IDS’s Benefit Smart Cards: trumping Osborne in the competition for most ridiculous policy idea

Benefit Smart Cards are condescending and out of touch. They also won't make a difference.

Benefit Smart Cards are condescending and out of touch. They also won’t make a difference

I’d hedge a good bet that if I handed Iain Duncan Smith a copy of Orwell’s 1984, he’d fancy it as the doctrine of an ideal state. I say this because right now, he’s almost trying to re-enact it.

The latest laughable nostrum to come out of this Tory conference – until you realise that they’re generally serious, and then become extremely worried – is Iain Duncan Smith’s proposal for prepaid benefit cards: a system that would limit spending to the bare essentials in order to eradicate the ‘destructive habits’ of individuals.

Kudos to him for believing that money should be spent on necessities, but that’s nothing compared to actually enforcing it. Instead, not only is it incredibly condescending and out of touch, but it will also make absolutely no difference.

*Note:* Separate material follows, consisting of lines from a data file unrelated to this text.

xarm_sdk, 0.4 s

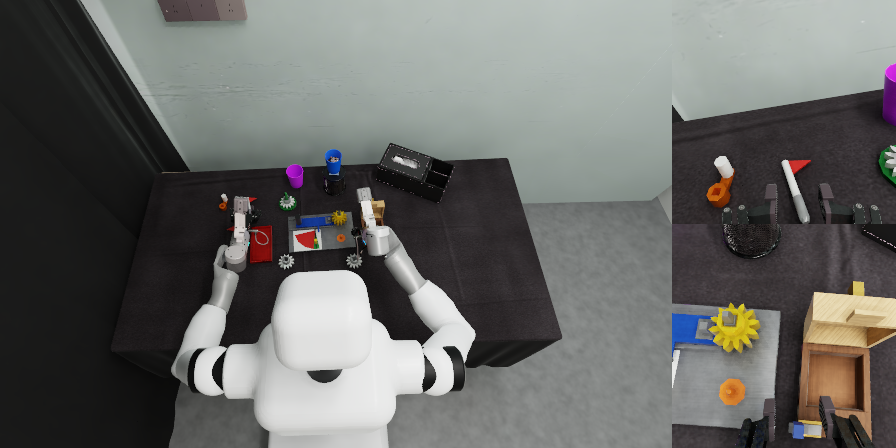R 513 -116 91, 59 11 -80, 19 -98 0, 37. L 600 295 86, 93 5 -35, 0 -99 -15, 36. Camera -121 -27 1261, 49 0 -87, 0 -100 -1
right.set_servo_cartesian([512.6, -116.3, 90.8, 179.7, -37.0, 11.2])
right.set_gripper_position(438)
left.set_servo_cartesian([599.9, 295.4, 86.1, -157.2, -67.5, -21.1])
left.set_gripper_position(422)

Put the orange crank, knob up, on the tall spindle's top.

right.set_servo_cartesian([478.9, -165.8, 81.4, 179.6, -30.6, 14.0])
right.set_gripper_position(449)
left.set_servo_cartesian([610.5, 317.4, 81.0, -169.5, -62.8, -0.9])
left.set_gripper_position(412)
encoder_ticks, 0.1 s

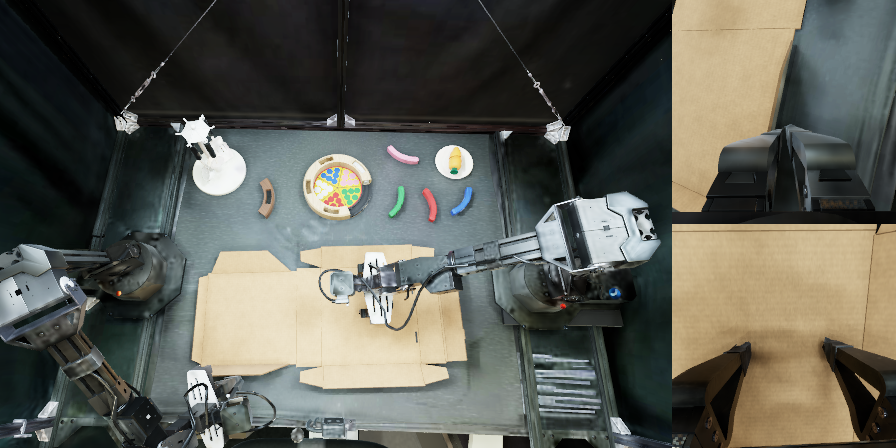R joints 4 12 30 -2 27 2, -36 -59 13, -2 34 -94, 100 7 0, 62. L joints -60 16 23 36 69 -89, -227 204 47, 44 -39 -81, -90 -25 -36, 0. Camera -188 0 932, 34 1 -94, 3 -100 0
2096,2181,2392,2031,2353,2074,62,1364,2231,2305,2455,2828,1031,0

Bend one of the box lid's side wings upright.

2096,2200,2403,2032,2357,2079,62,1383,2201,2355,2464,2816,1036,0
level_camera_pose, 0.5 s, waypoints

Firstly, what is to stop someone from selling these ‘necessities’ to fund a habit? Secondly, what are these ‘necessities’? Do personal hygiene products fall under them? What about a school trip for your child? And if the poor must have their spending limited, then why not have MP’s expenses loaded onto a similar card?

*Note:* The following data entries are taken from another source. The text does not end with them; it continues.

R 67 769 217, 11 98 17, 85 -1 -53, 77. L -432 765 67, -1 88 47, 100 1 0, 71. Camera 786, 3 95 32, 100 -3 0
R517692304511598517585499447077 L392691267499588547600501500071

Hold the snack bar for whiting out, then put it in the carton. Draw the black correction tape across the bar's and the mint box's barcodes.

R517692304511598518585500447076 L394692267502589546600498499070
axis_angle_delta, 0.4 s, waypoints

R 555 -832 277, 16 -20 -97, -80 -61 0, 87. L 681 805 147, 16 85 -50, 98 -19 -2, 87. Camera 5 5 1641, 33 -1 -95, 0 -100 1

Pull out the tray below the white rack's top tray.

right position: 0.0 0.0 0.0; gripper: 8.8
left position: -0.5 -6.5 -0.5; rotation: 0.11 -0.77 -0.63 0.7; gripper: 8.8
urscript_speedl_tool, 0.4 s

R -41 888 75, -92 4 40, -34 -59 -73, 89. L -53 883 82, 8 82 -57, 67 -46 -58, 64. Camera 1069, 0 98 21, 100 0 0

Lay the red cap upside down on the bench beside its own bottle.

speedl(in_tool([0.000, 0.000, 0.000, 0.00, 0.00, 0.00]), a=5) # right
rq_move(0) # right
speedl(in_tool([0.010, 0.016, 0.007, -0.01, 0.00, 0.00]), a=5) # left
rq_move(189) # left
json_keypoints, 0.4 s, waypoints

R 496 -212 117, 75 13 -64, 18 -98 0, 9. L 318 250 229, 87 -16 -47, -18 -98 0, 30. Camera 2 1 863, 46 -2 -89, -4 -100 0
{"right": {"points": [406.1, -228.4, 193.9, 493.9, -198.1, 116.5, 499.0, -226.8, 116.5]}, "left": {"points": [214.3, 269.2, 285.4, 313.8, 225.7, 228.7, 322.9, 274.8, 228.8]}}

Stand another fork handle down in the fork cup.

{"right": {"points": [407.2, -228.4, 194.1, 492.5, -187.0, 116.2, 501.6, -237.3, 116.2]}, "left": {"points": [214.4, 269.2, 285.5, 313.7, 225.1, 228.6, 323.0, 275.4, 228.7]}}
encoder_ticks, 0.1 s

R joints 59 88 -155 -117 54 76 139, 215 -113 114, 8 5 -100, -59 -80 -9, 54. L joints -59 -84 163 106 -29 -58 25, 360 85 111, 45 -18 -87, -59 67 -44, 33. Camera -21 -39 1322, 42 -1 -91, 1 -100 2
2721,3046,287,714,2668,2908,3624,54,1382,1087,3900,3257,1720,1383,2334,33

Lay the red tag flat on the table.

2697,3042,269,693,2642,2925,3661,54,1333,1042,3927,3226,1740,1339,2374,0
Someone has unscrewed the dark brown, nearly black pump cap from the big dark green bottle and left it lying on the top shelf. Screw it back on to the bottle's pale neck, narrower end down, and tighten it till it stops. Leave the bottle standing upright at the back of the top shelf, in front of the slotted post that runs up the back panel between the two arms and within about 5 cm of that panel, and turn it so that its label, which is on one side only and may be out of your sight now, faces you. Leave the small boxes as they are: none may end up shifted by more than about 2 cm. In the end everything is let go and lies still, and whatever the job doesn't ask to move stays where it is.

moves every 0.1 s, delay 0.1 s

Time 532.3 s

You’d have to call Squealer in to patch those holes. The problem here is that the likes of Duncan Smith stigmatise all those who claim benefits when, in reality, many are hardworking people who his government have made generally worse off.

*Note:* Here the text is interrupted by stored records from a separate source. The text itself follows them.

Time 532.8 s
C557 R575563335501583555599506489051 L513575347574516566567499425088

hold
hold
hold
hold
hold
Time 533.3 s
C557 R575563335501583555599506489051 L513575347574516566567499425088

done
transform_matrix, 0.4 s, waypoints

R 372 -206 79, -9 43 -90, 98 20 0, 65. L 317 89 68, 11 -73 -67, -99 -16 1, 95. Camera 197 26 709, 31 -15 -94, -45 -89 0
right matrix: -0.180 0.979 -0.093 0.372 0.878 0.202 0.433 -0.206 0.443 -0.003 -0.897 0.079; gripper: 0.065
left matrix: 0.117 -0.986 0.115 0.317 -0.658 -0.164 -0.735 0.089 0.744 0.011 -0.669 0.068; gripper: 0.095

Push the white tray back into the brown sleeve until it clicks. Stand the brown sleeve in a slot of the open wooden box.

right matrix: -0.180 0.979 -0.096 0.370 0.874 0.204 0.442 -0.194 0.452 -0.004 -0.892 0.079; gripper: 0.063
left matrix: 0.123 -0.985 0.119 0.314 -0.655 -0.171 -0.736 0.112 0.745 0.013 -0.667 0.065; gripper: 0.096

What is most shocking is that, on the same day the chancellor George Osbourne nonsensically pledged to cut the compensation intended to soften the blow of the pitiful annual wage increase he’s frozen, Big Brother came along and added those still lucky to get any help will be watched over because, as we all know, you’re clearly reckless and can’t be trusted with money.

I actually believe that they’re so out of touch they really think they’ve created thousands and thousands of jobs and that anyone who isn’t in one is either too lazy or drunk – or both.

In all seriousness though, deprivation isn’t a choice, and we must remember that many are born into it. Our government needs to focus on drawing those people out of such by getting them into stable work and on a decent salary – by teaching them valid skills and implementing a meaningful minimum wage that actually compliments the living one.

Unless you do that, you cannot expect someone to claw their way out of financial hardship if they’re continually vilified and labeled, and the gap between rich and poor will only widen. Belittling only exasperates the problem

So, onto the next contender in the competition for who can come up with the most ridiculous policy idea…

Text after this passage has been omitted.